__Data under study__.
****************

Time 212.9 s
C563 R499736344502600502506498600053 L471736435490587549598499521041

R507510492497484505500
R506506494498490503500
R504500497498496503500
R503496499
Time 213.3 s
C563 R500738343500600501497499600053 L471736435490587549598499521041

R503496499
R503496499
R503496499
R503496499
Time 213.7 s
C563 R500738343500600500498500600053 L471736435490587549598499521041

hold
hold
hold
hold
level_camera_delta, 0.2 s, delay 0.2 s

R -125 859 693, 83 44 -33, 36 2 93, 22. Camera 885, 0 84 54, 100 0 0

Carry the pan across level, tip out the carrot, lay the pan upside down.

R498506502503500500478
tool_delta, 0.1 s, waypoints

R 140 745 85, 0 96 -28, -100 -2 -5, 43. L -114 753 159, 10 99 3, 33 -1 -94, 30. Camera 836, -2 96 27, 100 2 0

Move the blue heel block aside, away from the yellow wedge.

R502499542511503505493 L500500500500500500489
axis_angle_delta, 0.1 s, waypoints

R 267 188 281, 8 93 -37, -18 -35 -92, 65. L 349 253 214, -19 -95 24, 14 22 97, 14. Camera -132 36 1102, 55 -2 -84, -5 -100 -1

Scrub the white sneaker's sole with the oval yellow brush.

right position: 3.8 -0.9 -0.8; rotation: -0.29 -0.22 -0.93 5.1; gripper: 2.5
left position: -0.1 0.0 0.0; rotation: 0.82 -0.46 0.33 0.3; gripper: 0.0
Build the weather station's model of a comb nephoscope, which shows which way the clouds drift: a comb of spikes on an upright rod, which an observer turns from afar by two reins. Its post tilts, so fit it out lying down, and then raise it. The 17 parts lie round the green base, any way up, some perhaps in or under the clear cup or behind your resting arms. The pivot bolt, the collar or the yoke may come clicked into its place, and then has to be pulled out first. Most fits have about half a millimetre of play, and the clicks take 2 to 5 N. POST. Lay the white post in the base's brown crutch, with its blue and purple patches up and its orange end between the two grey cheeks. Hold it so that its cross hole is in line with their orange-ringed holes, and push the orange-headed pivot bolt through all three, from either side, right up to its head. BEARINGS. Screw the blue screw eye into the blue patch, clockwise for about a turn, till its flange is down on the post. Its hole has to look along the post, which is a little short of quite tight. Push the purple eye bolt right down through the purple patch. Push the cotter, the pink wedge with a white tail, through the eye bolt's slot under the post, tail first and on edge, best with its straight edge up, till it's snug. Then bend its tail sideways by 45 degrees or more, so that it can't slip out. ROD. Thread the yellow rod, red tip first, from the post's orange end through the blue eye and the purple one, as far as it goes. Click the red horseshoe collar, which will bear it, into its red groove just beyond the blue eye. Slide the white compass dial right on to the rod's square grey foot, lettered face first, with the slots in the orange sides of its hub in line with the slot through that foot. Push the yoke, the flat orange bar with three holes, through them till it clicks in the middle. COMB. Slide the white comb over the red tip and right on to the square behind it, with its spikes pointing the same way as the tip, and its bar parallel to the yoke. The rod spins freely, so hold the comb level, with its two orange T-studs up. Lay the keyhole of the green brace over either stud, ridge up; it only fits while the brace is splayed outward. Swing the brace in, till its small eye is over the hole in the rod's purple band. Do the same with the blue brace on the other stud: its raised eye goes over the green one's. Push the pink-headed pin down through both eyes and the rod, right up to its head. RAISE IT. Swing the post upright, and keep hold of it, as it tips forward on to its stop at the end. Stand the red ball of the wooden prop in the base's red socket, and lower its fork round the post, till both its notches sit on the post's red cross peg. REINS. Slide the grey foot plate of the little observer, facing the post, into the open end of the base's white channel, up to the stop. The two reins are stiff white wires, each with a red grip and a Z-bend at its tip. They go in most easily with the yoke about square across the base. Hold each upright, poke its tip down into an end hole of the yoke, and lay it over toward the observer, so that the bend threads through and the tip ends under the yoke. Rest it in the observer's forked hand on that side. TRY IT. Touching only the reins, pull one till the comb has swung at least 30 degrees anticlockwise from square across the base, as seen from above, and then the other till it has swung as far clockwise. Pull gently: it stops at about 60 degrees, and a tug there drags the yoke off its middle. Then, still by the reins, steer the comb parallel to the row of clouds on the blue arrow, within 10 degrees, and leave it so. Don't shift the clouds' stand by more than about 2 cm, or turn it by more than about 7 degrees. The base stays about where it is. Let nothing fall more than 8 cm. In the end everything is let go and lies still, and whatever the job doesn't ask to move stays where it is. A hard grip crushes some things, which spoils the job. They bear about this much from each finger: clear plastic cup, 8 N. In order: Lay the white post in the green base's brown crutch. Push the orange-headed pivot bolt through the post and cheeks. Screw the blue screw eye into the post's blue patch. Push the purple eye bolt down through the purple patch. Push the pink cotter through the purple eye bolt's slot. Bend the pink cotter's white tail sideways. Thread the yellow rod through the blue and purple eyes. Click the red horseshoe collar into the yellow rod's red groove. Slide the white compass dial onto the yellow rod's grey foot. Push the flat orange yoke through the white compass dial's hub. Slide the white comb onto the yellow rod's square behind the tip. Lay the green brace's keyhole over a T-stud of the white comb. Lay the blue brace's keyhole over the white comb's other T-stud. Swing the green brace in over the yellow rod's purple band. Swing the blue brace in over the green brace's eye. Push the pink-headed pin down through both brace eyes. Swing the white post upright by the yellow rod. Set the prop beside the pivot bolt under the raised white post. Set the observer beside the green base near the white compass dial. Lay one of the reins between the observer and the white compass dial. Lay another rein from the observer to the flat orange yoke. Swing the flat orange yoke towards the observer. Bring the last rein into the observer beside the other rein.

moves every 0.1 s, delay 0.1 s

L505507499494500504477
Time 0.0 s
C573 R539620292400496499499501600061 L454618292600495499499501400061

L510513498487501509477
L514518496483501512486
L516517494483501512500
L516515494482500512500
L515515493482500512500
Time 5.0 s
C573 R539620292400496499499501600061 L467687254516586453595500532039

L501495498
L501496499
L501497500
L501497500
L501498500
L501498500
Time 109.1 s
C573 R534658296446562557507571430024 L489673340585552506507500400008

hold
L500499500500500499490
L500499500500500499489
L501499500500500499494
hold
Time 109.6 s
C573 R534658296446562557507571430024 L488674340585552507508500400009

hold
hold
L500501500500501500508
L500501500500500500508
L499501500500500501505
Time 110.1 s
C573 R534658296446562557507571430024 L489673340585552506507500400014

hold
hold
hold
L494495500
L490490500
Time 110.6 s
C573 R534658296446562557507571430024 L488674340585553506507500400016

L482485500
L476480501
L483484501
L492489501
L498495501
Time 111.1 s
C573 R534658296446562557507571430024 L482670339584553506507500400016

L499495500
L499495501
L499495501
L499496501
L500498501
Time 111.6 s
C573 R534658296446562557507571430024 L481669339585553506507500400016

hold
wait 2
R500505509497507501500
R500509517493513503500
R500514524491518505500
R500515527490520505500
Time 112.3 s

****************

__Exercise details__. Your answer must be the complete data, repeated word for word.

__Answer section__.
Time 212.9 s
C563 R499736344502600502506498600053 L471736435490587549598499521041

R507510492497484505500
R506506494498490503500
R504500497498496503500
R503496499
Time 213.3 s
C563 R500738343500600501497499600053 L471736435490587549598499521041

R503496499
R503496499
R503496499
R503496499
Time 213.7 s
C563 R500738343500600500498500600053 L471736435490587549598499521041

hold
hold
hold
hold
level_camera_delta, 0.2 s, delay 0.2 s

R -125 859 693, 83 44 -33, 36 2 93, 22. Camera 885, 0 84 54, 100 0 0

Carry the pan across level, tip out the carrot, lay the pan upside down.

R498506502503500500478
tool_delta, 0.1 s, waypoints

R 140 745 85, 0 96 -28, -100 -2 -5, 43. L -114 753 159, 10 99 3, 33 -1 -94, 30. Camera 836, -2 96 27, 100 2 0

Move the blue heel block aside, away from the yellow wedge.

R502499542511503505493 L500500500500500500489
axis_angle_delta, 0.1 s, waypoints

R 267 188 281, 8 93 -37, -18 -35 -92, 65. L 349 253 214, -19 -95 24, 14 22 97, 14. Camera -132 36 1102, 55 -2 -84, -5 -100 -1

Scrub the white sneaker's sole with the oval yellow brush.

right position: 3.8 -0.9 -0.8; rotation: -0.29 -0.22 -0.93 5.1; gripper: 2.5
left position: -0.1 0.0 0.0; rotation: 0.82 -0.46 0.33 0.3; gripper: 0.0
Build the weather station's model of a comb nephoscope, which shows which way the clouds drift: a comb of spikes on an upright rod, which an observer turns from afar by two reins. Its post tilts, so fit it out lying down, and then raise it. The 17 parts lie round the green base, any way up, some perhaps in or under the clear cup or behind your resting arms. The pivot bolt, the collar or the yoke may come clicked into its place, and then has to be pulled out first. Most fits have about half a millimetre of play, and the clicks take 2 to 5 N. POST. Lay the white post in the base's brown crutch, with its blue and purple patches up and its orange end between the two grey cheeks. Hold it so that its cross hole is in line with their orange-ringed holes, and push the orange-headed pivot bolt through all three, from either side, right up to its head. BEARINGS. Screw the blue screw eye into the blue patch, clockwise for about a turn, till its flange is down on the post. Its hole has to look along the post, which is a little short of quite tight. Push the purple eye bolt right down through the purple patch. Push the cotter, the pink wedge with a white tail, through the eye bolt's slot under the post, tail first and on edge, best with its straight edge up, till it's snug. Then bend its tail sideways by 45 degrees or more, so that it can't slip out. ROD. Thread the yellow rod, red tip first, from the post's orange end through the blue eye and the purple one, as far as it goes. Click the red horseshoe collar, which will bear it, into its red groove just beyond the blue eye. Slide the white compass dial right on to the rod's square grey foot, lettered face first, with the slots in the orange sides of its hub in line with the slot through that foot. Push the yoke, the flat orange bar with three holes, through them till it clicks in the middle. COMB. Slide the white comb over the red tip and right on to the square behind it, with its spikes pointing the same way as the tip, and its bar parallel to the yoke. The rod spins freely, so hold the comb level, with its two orange T-studs up. Lay the keyhole of the green brace over either stud, ridge up; it only fits while the brace is splayed outward. Swing the brace in, till its small eye is over the hole in the rod's purple band. Do the same with the blue brace on the other stud: its raised eye goes over the green one's. Push the pink-headed pin down through both eyes and the rod, right up to its head. RAISE IT. Swing the post upright, and keep hold of it, as it tips forward on to its stop at the end. Stand the red ball of the wooden prop in the base's red socket, and lower its fork round the post, till both its notches sit on the post's red cross peg. REINS. Slide the grey foot plate of the little observer, facing the post, into the open end of the base's white channel, up to the stop. The two reins are stiff white wires, each with a red grip and a Z-bend at its tip. They go in most easily with the yoke about square across the base. Hold each upright, poke its tip down into an end hole of the yoke, and lay it over toward the observer, so that the bend threads through and the tip ends under the yoke. Rest it in the observer's forked hand on that side. TRY IT. Touching only the reins, pull one till the comb has swung at least 30 degrees anticlockwise from square across the base, as seen from above, and then the other till it has swung as far clockwise. Pull gently: it stops at about 60 degrees, and a tug there drags the yoke off its middle. Then, still by the reins, steer the comb parallel to the row of clouds on the blue arrow, within 10 degrees, and leave it so. Don't shift the clouds' stand by more than about 2 cm, or turn it by more than about 7 degrees. The base stays about where it is. Let nothing fall more than 8 cm. In the end everything is let go and lies still, and whatever the job doesn't ask to move stays where it is. A hard grip crushes some things, which spoils the job. They bear about this much from each finger: clear plastic cup, 8 N. In order: Lay the white post in the green base's brown crutch. Push the orange-headed pivot bolt through the post and cheeks. Screw the blue screw eye into the post's blue patch. Push the purple eye bolt down through the purple patch. Push the pink cotter through the purple eye bolt's slot. Bend the pink cotter's white tail sideways. Thread the yellow rod through the blue and purple eyes. Click the red horseshoe collar into the yellow rod's red groove. Slide the white compass dial onto the yellow rod's grey foot. Push the flat orange yoke through the white compass dial's hub. Slide the white comb onto the yellow rod's square behind the tip. Lay the green brace's keyhole over a T-stud of the white comb. Lay the blue brace's keyhole over the white comb's other T-stud. Swing the green brace in over the yellow rod's purple band. Swing the blue brace in over the green brace's eye. Push the pink-headed pin down through both brace eyes. Swing the white post upright by the yellow rod. Set the prop beside the pivot bolt under the raised white post. Set the observer beside the green base near the white compass dial. Lay one of the reins between the observer and the white compass dial. Lay another rein from the observer to the flat orange yoke. Swing the flat orange yoke towards the observer. Bring the last rein into the observer beside the other rein.

moves every 0.1 s, delay 0.1 s

L505507499494500504477
Time 0.0 s
C573 R539620292400496499499501600061 L454618292600495499499501400061

L510513498487501509477
L514518496483501512486
L516517494483501512500
L516515494482500512500
L515515493482500512500
Time 5.0 s
C573 R539620292400496499499501600061 L467687254516586453595500532039

L501495498
L501496499
L501497500
L501497500
L501498500
L501498500
Time 109.1 s
C573 R534658296446562557507571430024 L489673340585552506507500400008

hold
L500499500500500499490
L500499500500500499489
L501499500500500499494
hold
Time 109.6 s
C573 R534658296446562557507571430024 L488674340585552507508500400009

hold
hold
L500501500500501500508
L500501500500500500508
L499501500500500501505
Time 110.1 s
C573 R534658296446562557507571430024 L489673340585552506507500400014

hold
hold
hold
L494495500
L490490500
Time 110.6 s
C573 R534658296446562557507571430024 L488674340585553506507500400016

L482485500
L476480501
L483484501
L492489501
L498495501
Time 111.1 s
C573 R534658296446562557507571430024 L482670339584553506507500400016

L499495500
L499495501
L499495501
L499496501
L500498501
Time 111.6 s
C573 R534658296446562557507571430024 L481669339585553506507500400016

hold
wait 2
R500505509497507501500
R500509517493513503500
R500514524491518505500
R500515527490520505500
Time 112.3 s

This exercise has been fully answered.